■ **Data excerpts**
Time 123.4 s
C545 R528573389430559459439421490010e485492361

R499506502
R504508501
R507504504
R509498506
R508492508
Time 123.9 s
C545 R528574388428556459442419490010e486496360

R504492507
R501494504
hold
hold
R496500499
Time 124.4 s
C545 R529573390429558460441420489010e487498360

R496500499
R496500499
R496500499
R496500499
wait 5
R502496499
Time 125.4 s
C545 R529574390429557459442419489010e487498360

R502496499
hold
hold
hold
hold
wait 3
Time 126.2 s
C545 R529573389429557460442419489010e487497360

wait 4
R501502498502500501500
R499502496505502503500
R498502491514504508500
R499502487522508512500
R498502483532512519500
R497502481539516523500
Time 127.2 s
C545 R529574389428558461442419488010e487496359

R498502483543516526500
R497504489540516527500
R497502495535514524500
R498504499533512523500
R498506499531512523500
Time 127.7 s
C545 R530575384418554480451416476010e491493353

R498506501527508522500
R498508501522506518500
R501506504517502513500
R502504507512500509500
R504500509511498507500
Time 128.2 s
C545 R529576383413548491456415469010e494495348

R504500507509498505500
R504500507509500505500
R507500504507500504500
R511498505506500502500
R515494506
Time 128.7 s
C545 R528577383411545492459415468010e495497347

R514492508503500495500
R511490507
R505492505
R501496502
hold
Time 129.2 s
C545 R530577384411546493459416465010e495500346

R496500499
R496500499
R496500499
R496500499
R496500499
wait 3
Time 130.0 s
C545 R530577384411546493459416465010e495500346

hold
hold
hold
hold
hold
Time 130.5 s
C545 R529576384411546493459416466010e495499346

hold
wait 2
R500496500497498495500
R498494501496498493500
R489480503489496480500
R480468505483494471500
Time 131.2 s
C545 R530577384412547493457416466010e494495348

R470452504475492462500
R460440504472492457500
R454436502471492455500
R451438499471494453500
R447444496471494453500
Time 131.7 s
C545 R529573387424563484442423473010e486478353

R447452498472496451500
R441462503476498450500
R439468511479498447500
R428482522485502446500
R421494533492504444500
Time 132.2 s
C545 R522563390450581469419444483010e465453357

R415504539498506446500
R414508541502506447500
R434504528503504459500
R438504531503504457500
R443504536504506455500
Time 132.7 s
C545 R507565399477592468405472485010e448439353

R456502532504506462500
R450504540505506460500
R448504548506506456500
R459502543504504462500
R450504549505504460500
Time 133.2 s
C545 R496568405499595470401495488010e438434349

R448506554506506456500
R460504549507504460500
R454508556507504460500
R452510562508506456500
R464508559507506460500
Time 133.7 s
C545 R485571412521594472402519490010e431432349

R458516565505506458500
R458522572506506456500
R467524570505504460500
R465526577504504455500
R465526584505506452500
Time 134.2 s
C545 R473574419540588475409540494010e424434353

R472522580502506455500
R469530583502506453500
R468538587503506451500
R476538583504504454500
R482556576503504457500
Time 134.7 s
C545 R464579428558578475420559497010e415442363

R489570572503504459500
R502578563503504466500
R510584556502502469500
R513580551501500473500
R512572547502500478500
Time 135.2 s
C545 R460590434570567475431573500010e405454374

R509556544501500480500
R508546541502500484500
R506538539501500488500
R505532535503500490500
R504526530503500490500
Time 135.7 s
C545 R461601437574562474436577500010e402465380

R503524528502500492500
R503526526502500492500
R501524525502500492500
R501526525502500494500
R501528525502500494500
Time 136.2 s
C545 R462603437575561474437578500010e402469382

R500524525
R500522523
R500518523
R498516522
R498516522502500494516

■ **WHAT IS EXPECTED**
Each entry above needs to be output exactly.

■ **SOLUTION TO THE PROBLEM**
Time 123.4 s
C545 R528573389430559459439421490010e485492361

R499506502
R504508501
R507504504
R509498506
R508492508
Time 123.9 s
C545 R528574388428556459442419490010e486496360

R504492507
R501494504
hold
hold
R496500499
Time 124.4 s
C545 R529573390429558460441420489010e487498360

R496500499
R496500499
R496500499
R496500499
wait 5
R502496499
Time 125.4 s
C545 R529574390429557459442419489010e487498360

R502496499
hold
hold
hold
hold
wait 3
Time 126.2 s
C545 R529573389429557460442419489010e487497360

wait 4
R501502498502500501500
R499502496505502503500
R498502491514504508500
R499502487522508512500
R498502483532512519500
R497502481539516523500
Time 127.2 s
C545 R529574389428558461442419488010e487496359

R498502483543516526500
R497504489540516527500
R497502495535514524500
R498504499533512523500
R498506499531512523500
Time 127.7 s
C545 R530575384418554480451416476010e491493353

R498506501527508522500
R498508501522506518500
R501506504517502513500
R502504507512500509500
R504500509511498507500
Time 128.2 s
C545 R529576383413548491456415469010e494495348

R504500507509498505500
R504500507509500505500
R507500504507500504500
R511498505506500502500
R515494506
Time 128.7 s
C545 R528577383411545492459415468010e495497347

R514492508503500495500
R511490507
R505492505
R501496502
hold
Time 129.2 s
C545 R530577384411546493459416465010e495500346

R496500499
R496500499
R496500499
R496500499
R496500499
wait 3
Time 130.0 s
C545 R530577384411546493459416465010e495500346

hold
hold
hold
hold
hold
Time 130.5 s
C545 R529576384411546493459416466010e495499346

hold
wait 2
R500496500497498495500
R498494501496498493500
R489480503489496480500
R480468505483494471500
Time 131.2 s
C545 R530577384412547493457416466010e494495348

R470452504475492462500
R460440504472492457500
R454436502471492455500
R451438499471494453500
R447444496471494453500
Time 131.7 s
C545 R529573387424563484442423473010e486478353

R447452498472496451500
R441462503476498450500
R439468511479498447500
R428482522485502446500
R421494533492504444500
Time 132.2 s
C545 R522563390450581469419444483010e465453357

R415504539498506446500
R414508541502506447500
R434504528503504459500
R438504531503504457500
R443504536504506455500
Time 132.7 s
C545 R507565399477592468405472485010e448439353

R456502532504506462500
R450504540505506460500
R448504548506506456500
R459502543504504462500
R450504549505504460500
Time 133.2 s
C545 R496568405499595470401495488010e438434349

R448506554506506456500
R460504549507504460500
R454508556507504460500
R452510562508506456500
R464508559507506460500
Time 133.7 s
C545 R485571412521594472402519490010e431432349

R458516565505506458500
R458522572506506456500
R467524570505504460500
R465526577504504455500
R465526584505506452500
Time 134.2 s
C545 R473574419540588475409540494010e424434353

R472522580502506455500
R469530583502506453500
R468538587503506451500
R476538583504504454500
R482556576503504457500
Time 134.7 s
C545 R464579428558578475420559497010e415442363

R489570572503504459500
R502578563503504466500
R510584556502502469500
R513580551501500473500
R512572547502500478500
Time 135.2 s
C545 R460590434570567475431573500010e405454374

R509556544501500480500
R508546541502500484500
R506538539501500488500
R505532535503500490500
R504526530503500490500
Time 135.7 s
C545 R461601437574562474436577500010e402465380

R503524528502500492500
R503526526502500492500
R501524525502500492500
R501526525502500494500
R501528525502500494500
Time 136.2 s
C545 R462603437575561474437578500010e402469382

R500524525
R500522523
R500518523
R498516522
R498516522502500494516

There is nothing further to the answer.